Baltimore had been a football graveyard for over a decade. After the Colts famously packed their Mayflower trucks in the middle of a snowy night in 1984 to head for Indianapolis, the city was desperate. They tried everything. They even had a Canadian Football League team, the Baltimore Stallions, who were actually quite good and won a Grey Cup. But the NFL was the goal. Then came Art Modell.
Modell was the owner of the Cleveland Browns, a cornerstone franchise. He was broke, or at least he claimed to be, citing the crumbling state of Cleveland Stadium. In November 1995, he dropped a bomb: he was moving the team to Baltimore. The fallout was immediate. Fans in Cleveland were devastated, lawsuits flew like confetti, and the NFL eventually had to step in to broker a deal that would allow the move while technically keeping the Browns' history in Cleveland.

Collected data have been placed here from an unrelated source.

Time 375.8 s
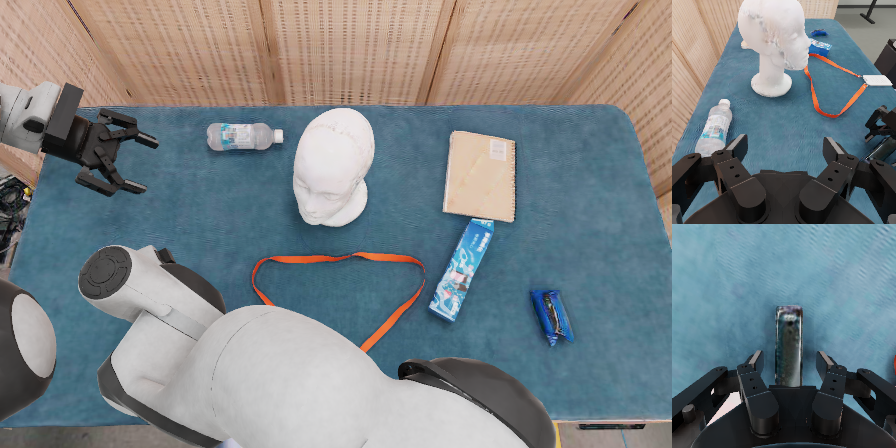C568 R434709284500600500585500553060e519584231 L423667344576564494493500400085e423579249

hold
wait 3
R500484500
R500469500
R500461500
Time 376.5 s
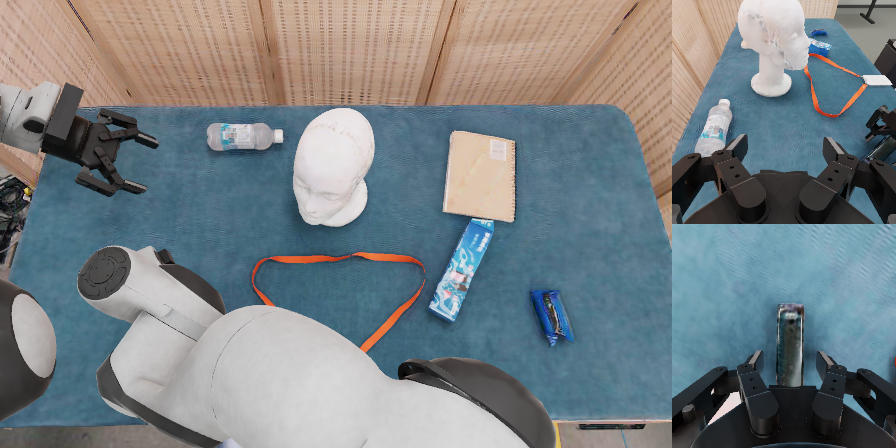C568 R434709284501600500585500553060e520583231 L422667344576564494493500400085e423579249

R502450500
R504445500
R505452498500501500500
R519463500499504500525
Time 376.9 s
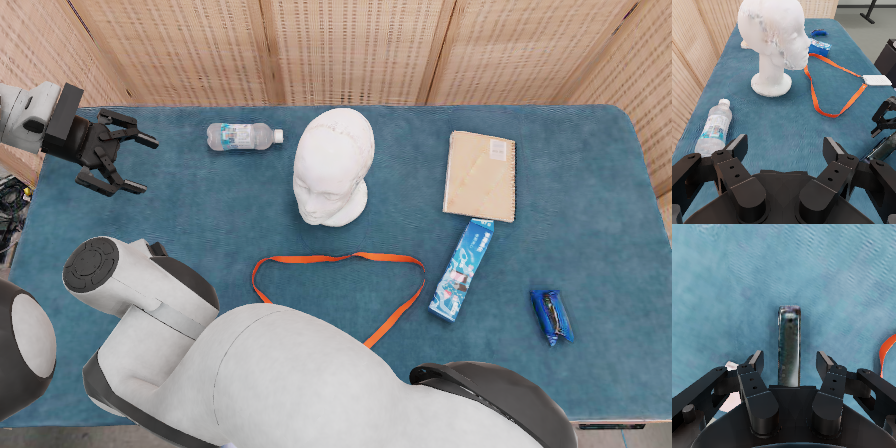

The 1996 Kickoff: When the Baltimore Ravens Started for Real
The technical answer to when did the Baltimore Ravens start is February 9, 1996. That is the day the franchise officially received its name. But they weren't the Browns anymore. As part of the legal settlement between Modell, the city of Cleveland, and the NFL, it was agreed that the "Browns" name, colors, and heritage would stay in Ohio for a future replacement team. Baltimore got the players and the staff, but they had to start from scratch with their identity.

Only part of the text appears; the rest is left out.